Friday, January 4, 2008

Saving souls



When God is pleased to pour out his Spirit upon a church in a larger measure than usual, it is always accompanied by the salvation of souls. And oh, this is a weighty matter, to have souls saved. Some laugh, and think the salvation of the soul is nothing, but I trust, beloved, you know so much of the value of souls that you will ever think it to be worth the laying down of your lives, if you might but be the means of the saving of one single soul from death. The saving of souls, if a man has once gained love to perishing sinners, and love to his blessed Master, will be an all-absorbing passion to him. It will so carry him away, that he will almost forget himself in the saving of others. He will be like the stout, brave fireman, who careth not for the scorch or for the heat, so that he may rescue the poor creature on whom true humanity hath set his heart. He must, he will pluck such a one from the burning, at any cost and expense to himself.

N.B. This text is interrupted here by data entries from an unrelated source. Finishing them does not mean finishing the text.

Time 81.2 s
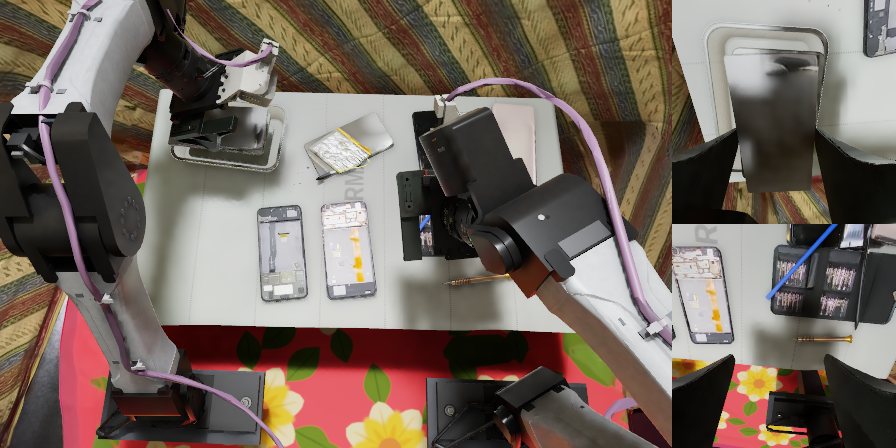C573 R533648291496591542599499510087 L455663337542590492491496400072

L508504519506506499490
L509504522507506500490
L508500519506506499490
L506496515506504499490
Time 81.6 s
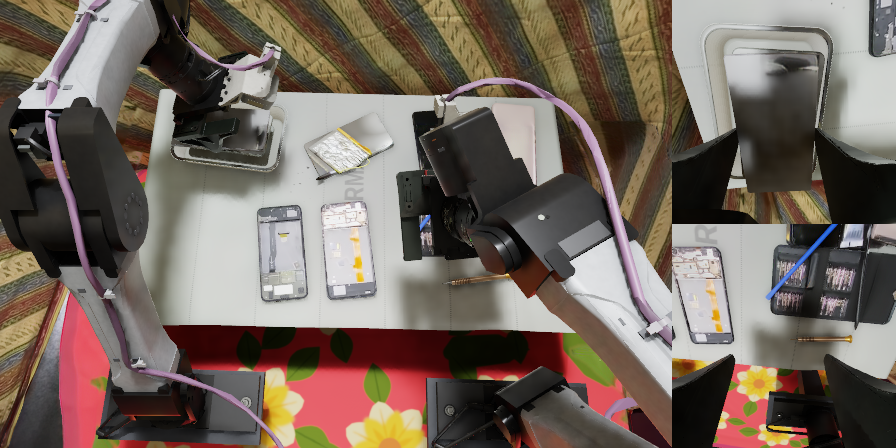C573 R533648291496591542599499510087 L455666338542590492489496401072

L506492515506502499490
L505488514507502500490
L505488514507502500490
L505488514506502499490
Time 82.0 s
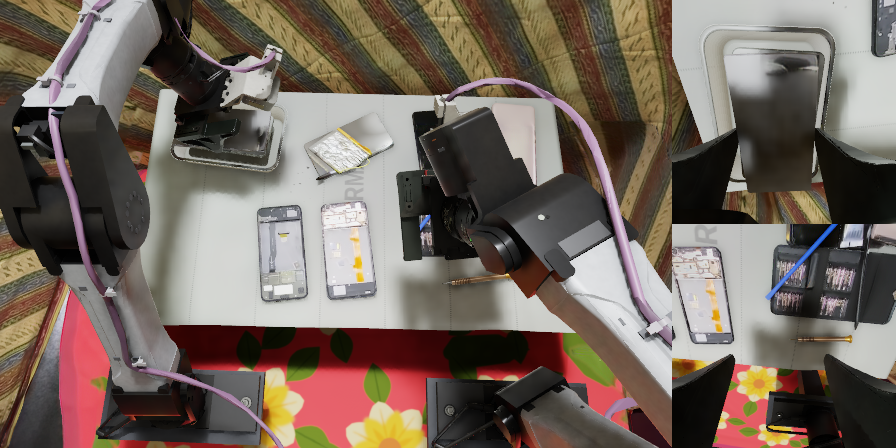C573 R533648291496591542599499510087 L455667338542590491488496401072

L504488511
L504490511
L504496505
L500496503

Oh the zeal of such a man as that Whitfield to whom I have alluded! He says in one of his sermons, “My God, I groan day-by-day over the salvation of souls. "Sometimes,” he says, “I think I could stand on the top of every hackney-coach in the streets of London, to preach God’s Word. It is not enough that I can do it night and day, laboring incessantly by writing and by preaching, I would that I were multiplied a thousand-fold, that I might have a thousand tongues to preach this gospel of my blessed Redeemer.” Ah, you find too many Christians who do do not care about sinners being saved.